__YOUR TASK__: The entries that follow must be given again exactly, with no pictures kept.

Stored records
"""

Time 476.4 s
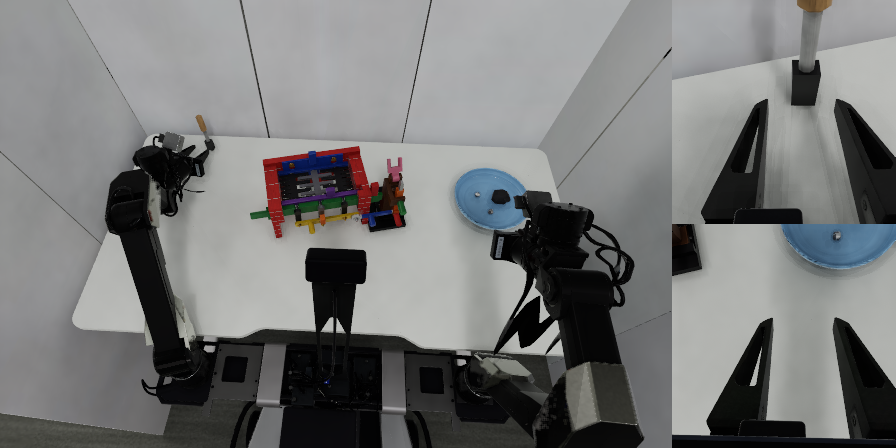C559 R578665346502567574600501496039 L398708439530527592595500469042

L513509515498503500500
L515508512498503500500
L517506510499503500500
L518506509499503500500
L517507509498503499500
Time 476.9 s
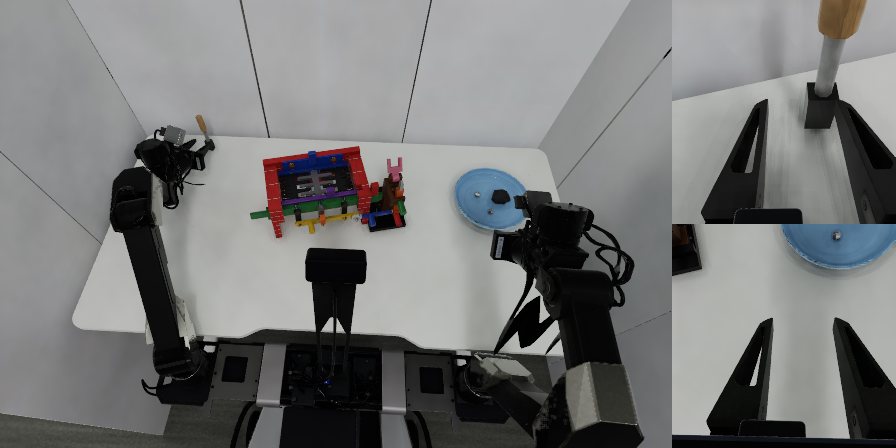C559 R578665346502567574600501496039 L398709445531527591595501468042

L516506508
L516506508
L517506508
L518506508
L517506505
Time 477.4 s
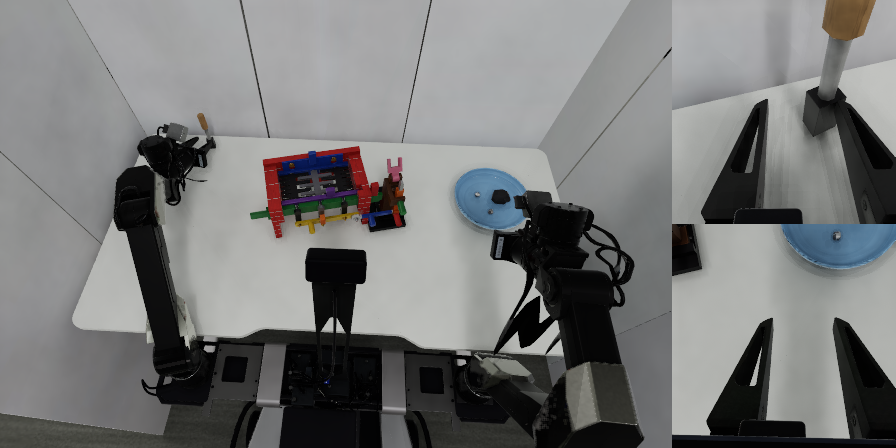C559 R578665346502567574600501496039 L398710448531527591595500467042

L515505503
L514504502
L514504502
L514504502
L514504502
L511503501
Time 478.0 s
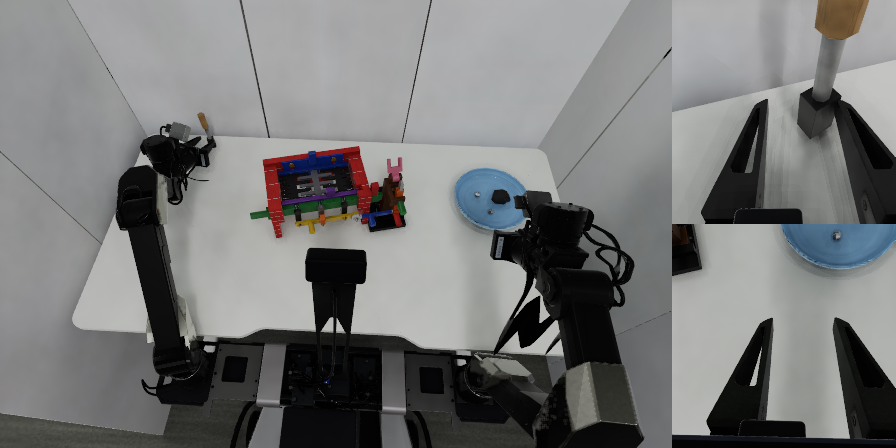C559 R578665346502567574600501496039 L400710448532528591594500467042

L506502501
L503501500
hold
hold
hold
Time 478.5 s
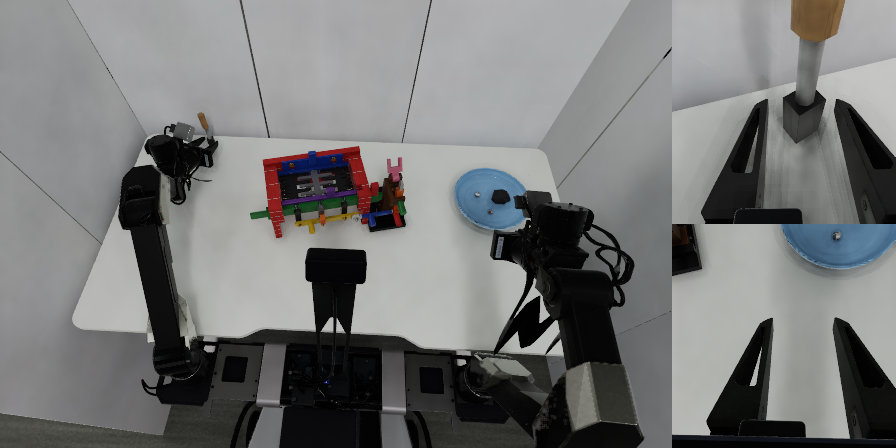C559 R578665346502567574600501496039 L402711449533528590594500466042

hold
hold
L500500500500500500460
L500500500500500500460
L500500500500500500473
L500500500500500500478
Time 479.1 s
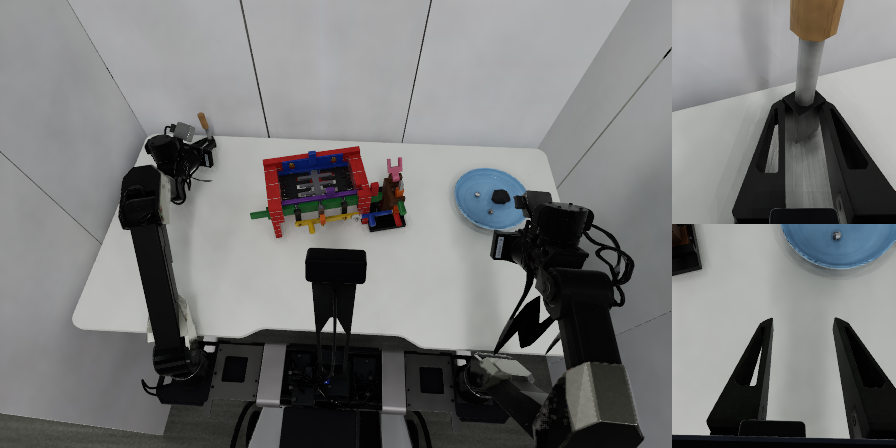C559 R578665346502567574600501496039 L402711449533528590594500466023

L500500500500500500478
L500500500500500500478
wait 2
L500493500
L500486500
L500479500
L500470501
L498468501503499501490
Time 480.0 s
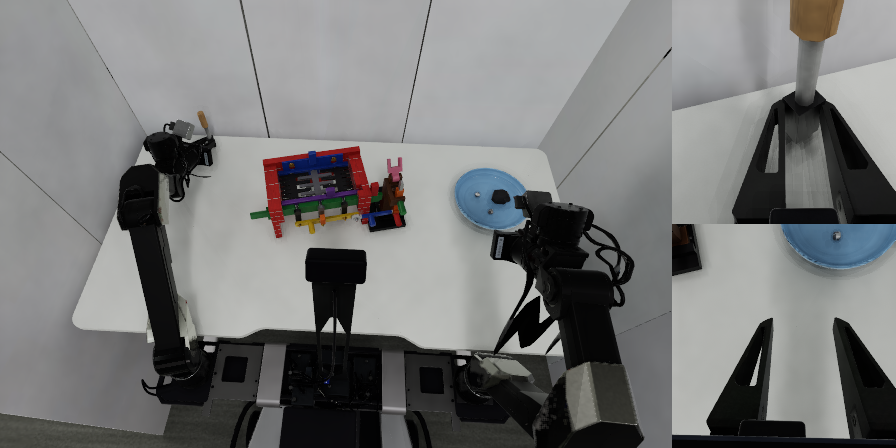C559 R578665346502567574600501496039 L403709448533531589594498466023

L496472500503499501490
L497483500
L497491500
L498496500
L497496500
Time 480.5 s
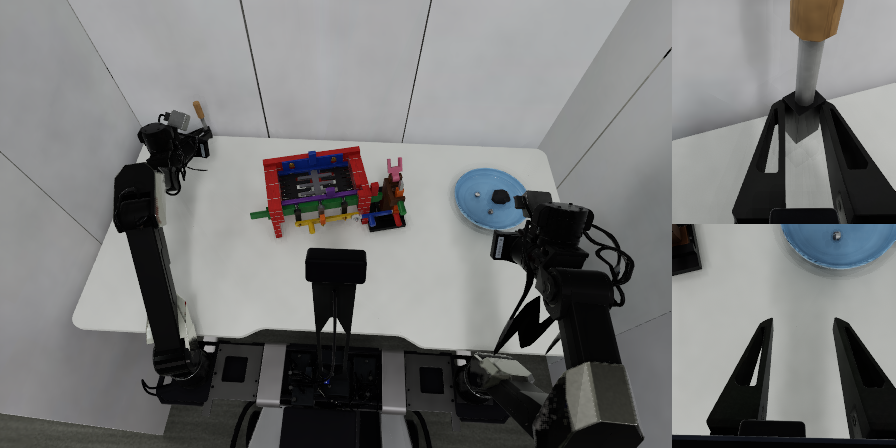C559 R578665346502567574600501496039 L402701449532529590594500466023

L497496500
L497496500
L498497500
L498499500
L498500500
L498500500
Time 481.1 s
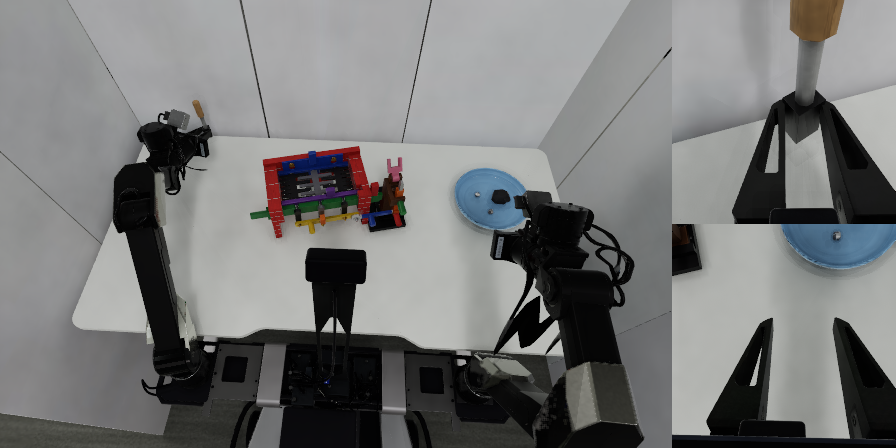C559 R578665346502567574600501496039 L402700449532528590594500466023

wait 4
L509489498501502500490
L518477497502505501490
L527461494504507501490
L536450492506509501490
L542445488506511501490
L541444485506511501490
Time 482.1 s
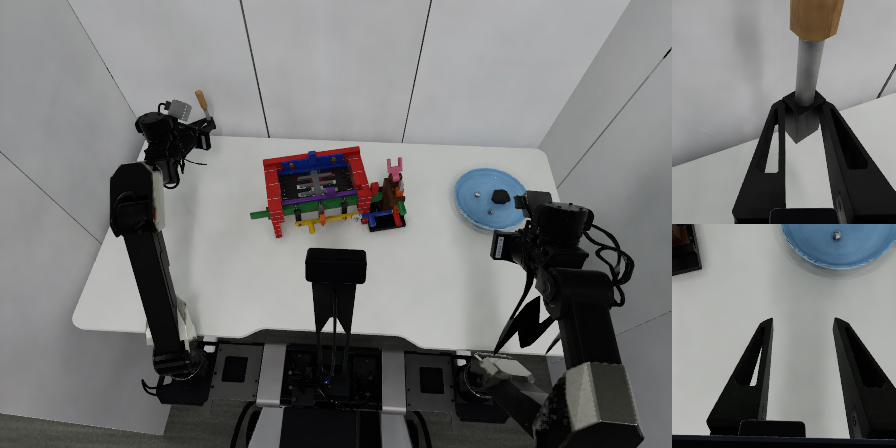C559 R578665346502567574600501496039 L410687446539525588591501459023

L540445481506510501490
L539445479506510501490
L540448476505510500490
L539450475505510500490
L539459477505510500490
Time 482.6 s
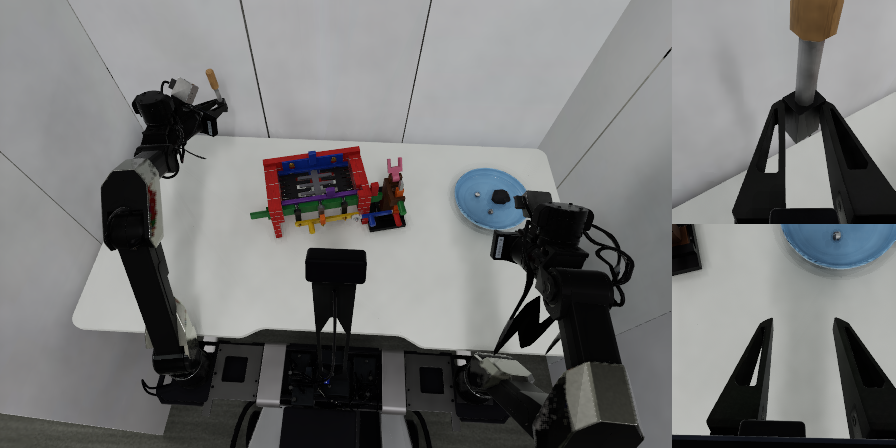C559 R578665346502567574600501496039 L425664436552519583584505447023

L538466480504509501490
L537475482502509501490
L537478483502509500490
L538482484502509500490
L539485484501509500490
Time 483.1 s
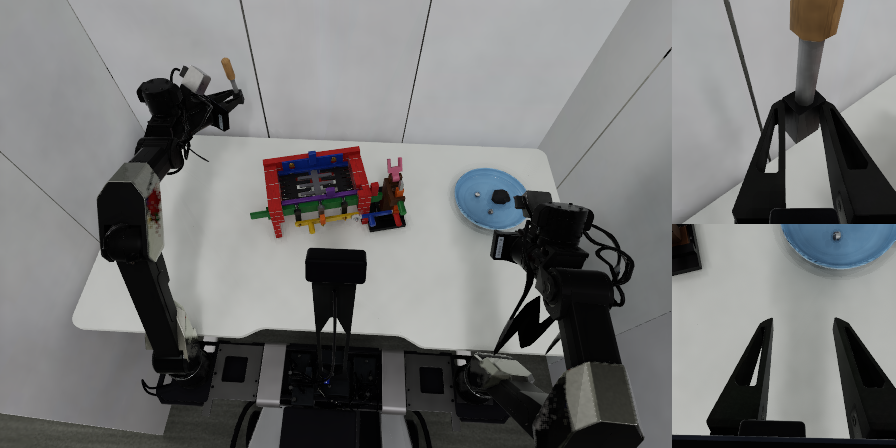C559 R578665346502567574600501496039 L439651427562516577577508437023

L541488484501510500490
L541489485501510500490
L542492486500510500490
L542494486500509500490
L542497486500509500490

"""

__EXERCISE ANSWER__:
Time 476.4 s
C559 R578665346502567574600501496039 L398708439530527592595500469042

L513509515498503500500
L515508512498503500500
L517506510499503500500
L518506509499503500500
L517507509498503499500
Time 476.9 s
C559 R578665346502567574600501496039 L398709445531527591595501468042

L516506508
L516506508
L517506508
L518506508
L517506505
Time 477.4 s
C559 R578665346502567574600501496039 L398710448531527591595500467042

L515505503
L514504502
L514504502
L514504502
L514504502
L511503501
Time 478.0 s
C559 R578665346502567574600501496039 L400710448532528591594500467042

L506502501
L503501500
hold
hold
hold
Time 478.5 s
C559 R578665346502567574600501496039 L402711449533528590594500466042

hold
hold
L500500500500500500460
L500500500500500500460
L500500500500500500473
L500500500500500500478
Time 479.1 s
C559 R578665346502567574600501496039 L402711449533528590594500466023

L500500500500500500478
L500500500500500500478
wait 2
L500493500
L500486500
L500479500
L500470501
L498468501503499501490
Time 480.0 s
C559 R578665346502567574600501496039 L403709448533531589594498466023

L496472500503499501490
L497483500
L497491500
L498496500
L497496500
Time 480.5 s
C559 R578665346502567574600501496039 L402701449532529590594500466023

L497496500
L497496500
L498497500
L498499500
L498500500
L498500500
Time 481.1 s
C559 R578665346502567574600501496039 L402700449532528590594500466023

wait 4
L509489498501502500490
L518477497502505501490
L527461494504507501490
L536450492506509501490
L542445488506511501490
L541444485506511501490
Time 482.1 s
C559 R578665346502567574600501496039 L410687446539525588591501459023

L540445481506510501490
L539445479506510501490
L540448476505510500490
L539450475505510500490
L539459477505510500490
Time 482.6 s
C559 R578665346502567574600501496039 L425664436552519583584505447023

L538466480504509501490
L537475482502509501490
L537478483502509500490
L538482484502509500490
L539485484501509500490
Time 483.1 s
C559 R578665346502567574600501496039 L439651427562516577577508437023

L541488484501510500490
L541489485501510500490
L542492486500510500490
L542494486500509500490
L542497486500509500490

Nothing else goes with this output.